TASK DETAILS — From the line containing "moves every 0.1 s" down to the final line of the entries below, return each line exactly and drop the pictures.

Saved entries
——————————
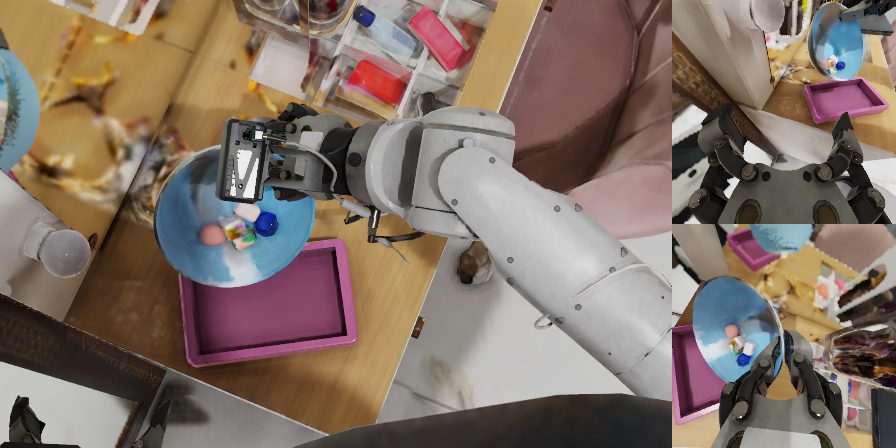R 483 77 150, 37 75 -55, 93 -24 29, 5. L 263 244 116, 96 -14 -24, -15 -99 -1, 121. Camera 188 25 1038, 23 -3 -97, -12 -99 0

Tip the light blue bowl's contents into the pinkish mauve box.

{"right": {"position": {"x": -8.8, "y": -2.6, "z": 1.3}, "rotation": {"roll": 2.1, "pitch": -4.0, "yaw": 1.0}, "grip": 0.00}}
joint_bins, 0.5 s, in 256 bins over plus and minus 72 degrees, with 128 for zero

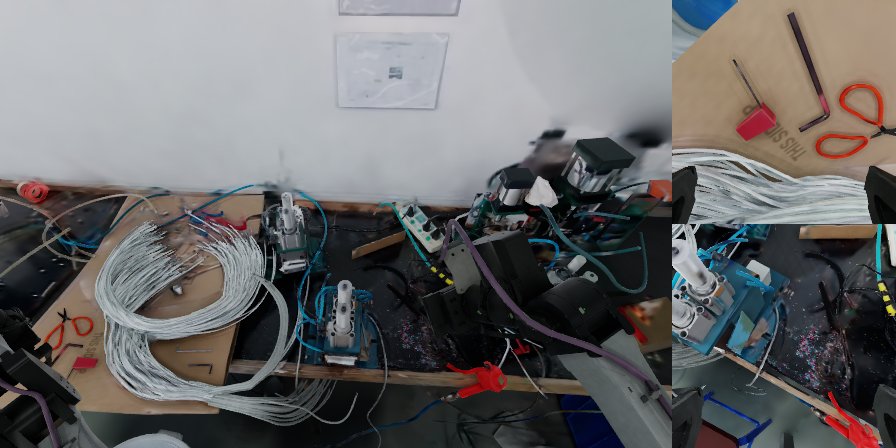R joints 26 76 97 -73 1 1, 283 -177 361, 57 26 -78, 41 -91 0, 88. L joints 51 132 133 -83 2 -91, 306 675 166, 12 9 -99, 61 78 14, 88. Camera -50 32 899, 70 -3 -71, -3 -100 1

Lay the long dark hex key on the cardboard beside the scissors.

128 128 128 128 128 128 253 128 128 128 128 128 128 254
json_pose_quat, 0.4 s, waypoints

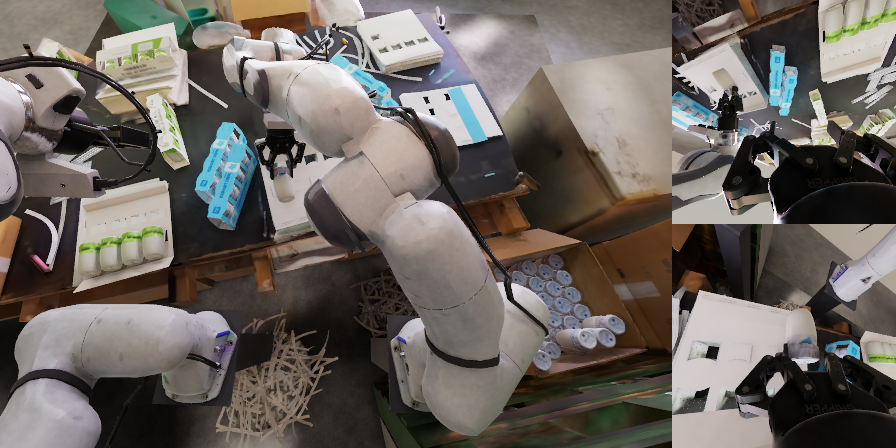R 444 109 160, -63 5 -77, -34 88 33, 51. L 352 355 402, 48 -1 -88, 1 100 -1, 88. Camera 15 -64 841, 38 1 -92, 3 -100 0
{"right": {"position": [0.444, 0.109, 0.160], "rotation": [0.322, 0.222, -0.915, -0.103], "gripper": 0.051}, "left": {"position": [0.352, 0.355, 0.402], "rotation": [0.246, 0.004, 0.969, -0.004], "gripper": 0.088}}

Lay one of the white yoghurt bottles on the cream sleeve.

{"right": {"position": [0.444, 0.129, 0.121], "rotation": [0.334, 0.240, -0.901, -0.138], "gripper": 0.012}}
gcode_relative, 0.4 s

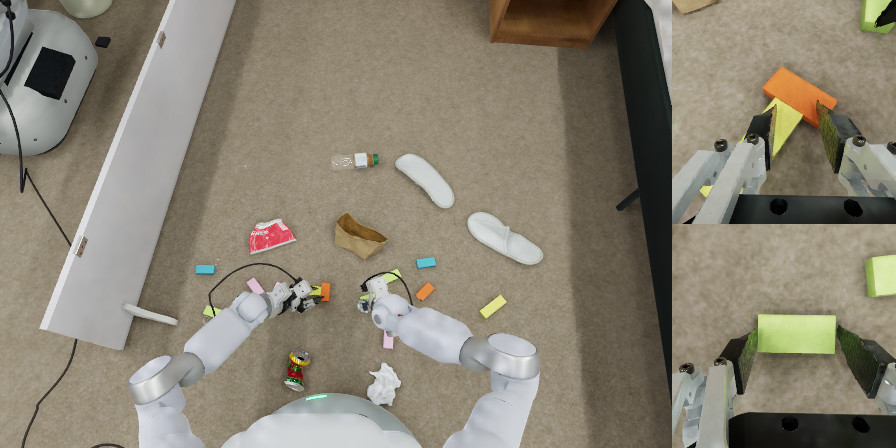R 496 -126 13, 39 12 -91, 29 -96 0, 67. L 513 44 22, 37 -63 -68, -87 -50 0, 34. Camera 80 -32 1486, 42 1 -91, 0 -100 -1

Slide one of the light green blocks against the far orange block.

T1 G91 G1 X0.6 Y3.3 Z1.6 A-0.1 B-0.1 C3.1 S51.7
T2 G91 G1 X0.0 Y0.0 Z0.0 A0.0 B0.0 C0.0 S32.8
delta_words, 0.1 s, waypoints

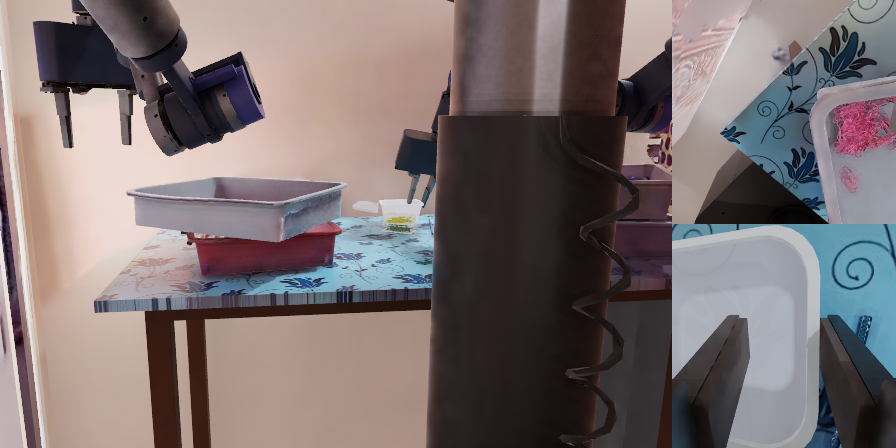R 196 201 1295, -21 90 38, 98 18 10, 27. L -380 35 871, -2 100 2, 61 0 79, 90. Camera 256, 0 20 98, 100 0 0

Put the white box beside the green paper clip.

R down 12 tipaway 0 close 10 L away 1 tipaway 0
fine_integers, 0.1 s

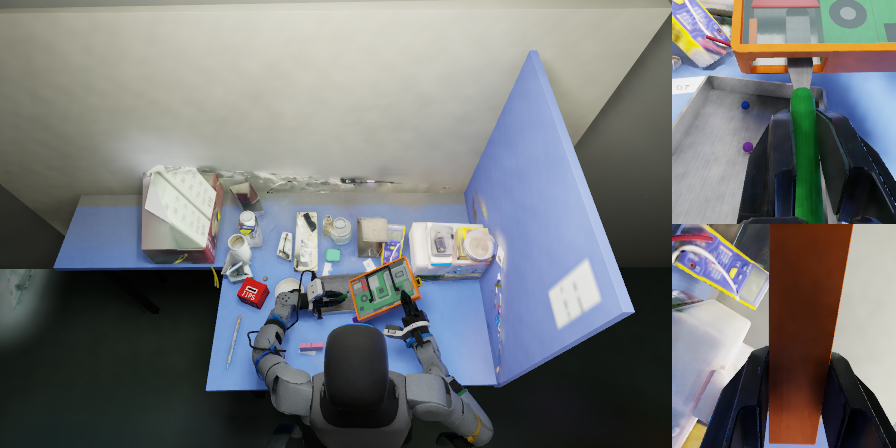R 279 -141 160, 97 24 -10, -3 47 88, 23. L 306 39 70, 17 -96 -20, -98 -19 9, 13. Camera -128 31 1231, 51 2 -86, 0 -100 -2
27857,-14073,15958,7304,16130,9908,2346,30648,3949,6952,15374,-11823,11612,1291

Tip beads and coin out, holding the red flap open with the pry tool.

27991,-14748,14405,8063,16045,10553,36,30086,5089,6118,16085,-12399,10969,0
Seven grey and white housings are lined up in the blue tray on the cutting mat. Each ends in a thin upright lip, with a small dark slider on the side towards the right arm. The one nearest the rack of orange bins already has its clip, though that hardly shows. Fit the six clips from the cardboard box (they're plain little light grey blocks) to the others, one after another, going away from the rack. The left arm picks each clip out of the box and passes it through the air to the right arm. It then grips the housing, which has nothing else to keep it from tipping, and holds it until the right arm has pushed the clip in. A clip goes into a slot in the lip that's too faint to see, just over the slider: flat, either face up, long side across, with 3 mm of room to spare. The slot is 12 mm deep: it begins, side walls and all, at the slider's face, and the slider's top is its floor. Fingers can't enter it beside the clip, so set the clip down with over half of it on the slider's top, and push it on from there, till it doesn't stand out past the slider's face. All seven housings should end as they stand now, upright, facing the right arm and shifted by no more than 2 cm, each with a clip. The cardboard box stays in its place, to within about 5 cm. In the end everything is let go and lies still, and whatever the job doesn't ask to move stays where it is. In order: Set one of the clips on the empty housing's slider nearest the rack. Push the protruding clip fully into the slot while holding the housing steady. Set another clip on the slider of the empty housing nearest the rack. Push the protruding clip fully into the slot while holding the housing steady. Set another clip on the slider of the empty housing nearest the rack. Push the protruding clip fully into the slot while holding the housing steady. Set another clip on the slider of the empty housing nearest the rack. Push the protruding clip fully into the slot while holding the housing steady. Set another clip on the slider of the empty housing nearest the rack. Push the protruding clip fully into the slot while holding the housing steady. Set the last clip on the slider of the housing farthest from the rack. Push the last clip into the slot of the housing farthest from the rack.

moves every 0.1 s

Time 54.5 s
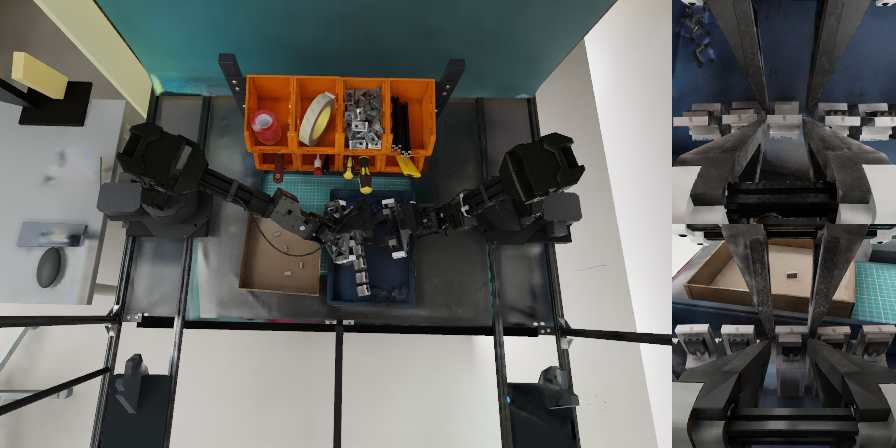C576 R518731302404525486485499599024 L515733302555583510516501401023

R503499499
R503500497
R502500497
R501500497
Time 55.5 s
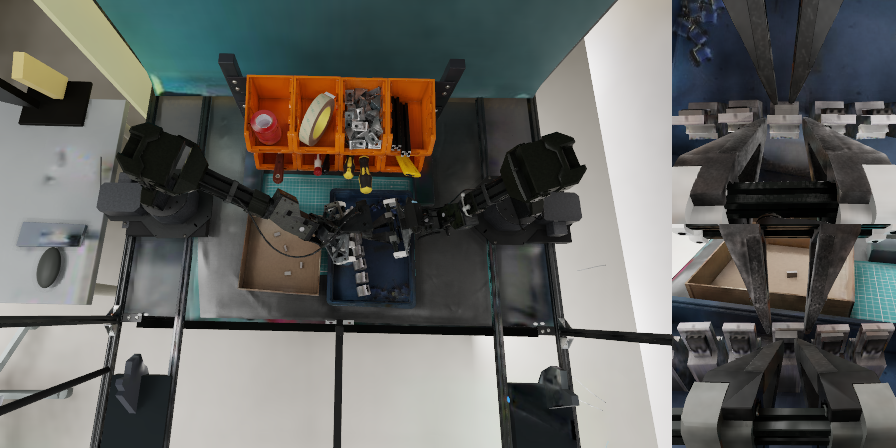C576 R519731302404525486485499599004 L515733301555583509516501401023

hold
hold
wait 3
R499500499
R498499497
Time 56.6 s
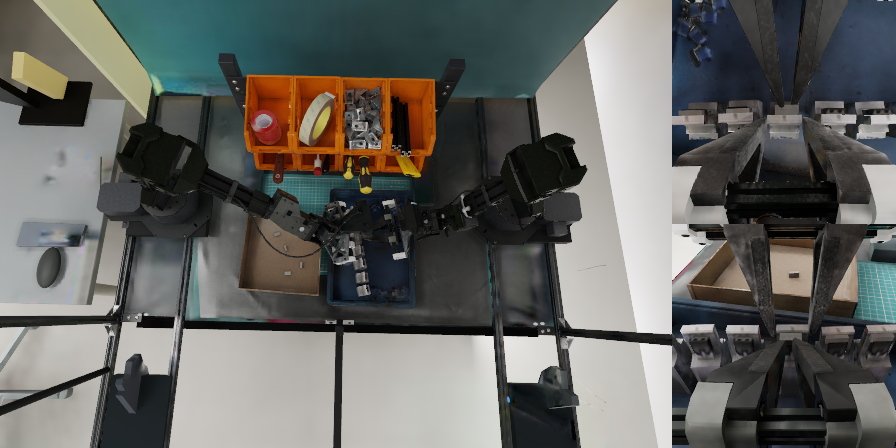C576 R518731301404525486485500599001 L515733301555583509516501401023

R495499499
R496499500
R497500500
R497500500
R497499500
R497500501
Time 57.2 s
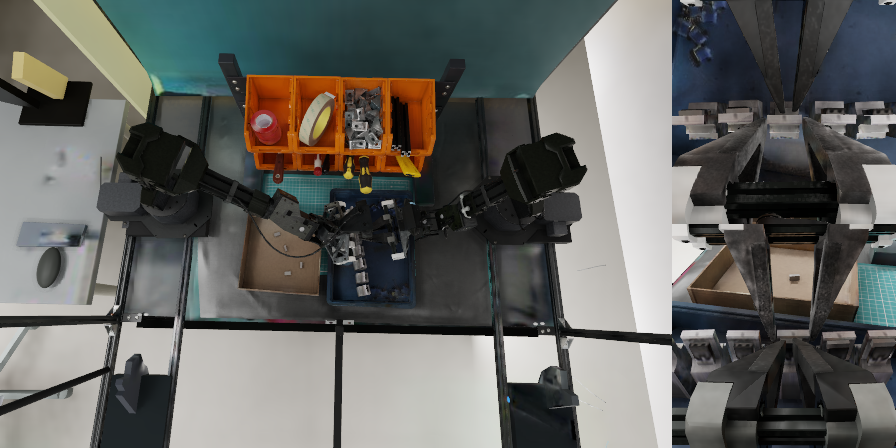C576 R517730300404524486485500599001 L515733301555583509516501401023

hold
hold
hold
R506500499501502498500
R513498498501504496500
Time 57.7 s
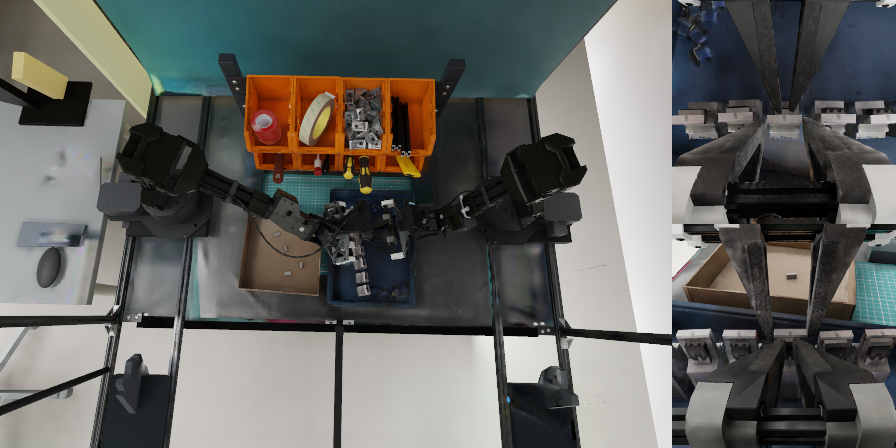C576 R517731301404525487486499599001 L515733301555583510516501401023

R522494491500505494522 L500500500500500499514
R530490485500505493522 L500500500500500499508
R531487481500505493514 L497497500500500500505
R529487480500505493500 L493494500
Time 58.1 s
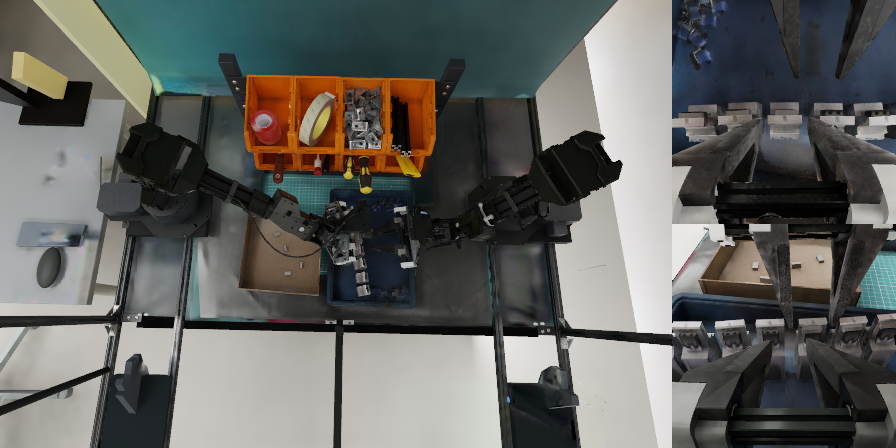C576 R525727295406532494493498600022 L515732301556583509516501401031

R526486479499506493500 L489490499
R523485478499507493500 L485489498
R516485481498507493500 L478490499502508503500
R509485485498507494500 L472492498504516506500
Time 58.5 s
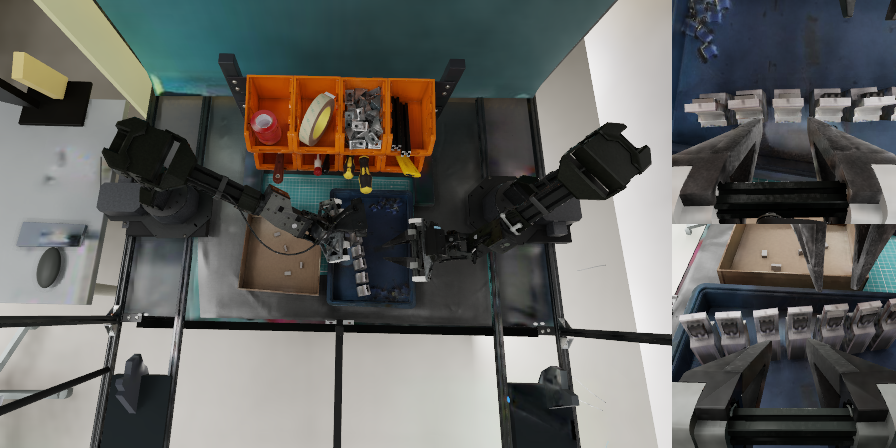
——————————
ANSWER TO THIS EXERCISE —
moves every 0.1 s

Time 54.5 s
C576 R518731302404525486485499599024 L515733302555583510516501401023

R503499499
R503500497
R502500497
R501500497
Time 55.5 s
C576 R519731302404525486485499599004 L515733301555583509516501401023

hold
hold
wait 3
R499500499
R498499497
Time 56.6 s
C576 R518731301404525486485500599001 L515733301555583509516501401023

R495499499
R496499500
R497500500
R497500500
R497499500
R497500501
Time 57.2 s
C576 R517730300404524486485500599001 L515733301555583509516501401023

hold
hold
hold
R506500499501502498500
R513498498501504496500
Time 57.7 s
C576 R517731301404525487486499599001 L515733301555583510516501401023

R522494491500505494522 L500500500500500499514
R530490485500505493522 L500500500500500499508
R531487481500505493514 L497497500500500500505
R529487480500505493500 L493494500
Time 58.1 s
C576 R525727295406532494493498600022 L515732301556583509516501401031

R526486479499506493500 L489490499
R523485478499507493500 L485489498
R516485481498507493500 L478490499502508503500
R509485485498507494500 L472492498504516506500
Time 58.5 s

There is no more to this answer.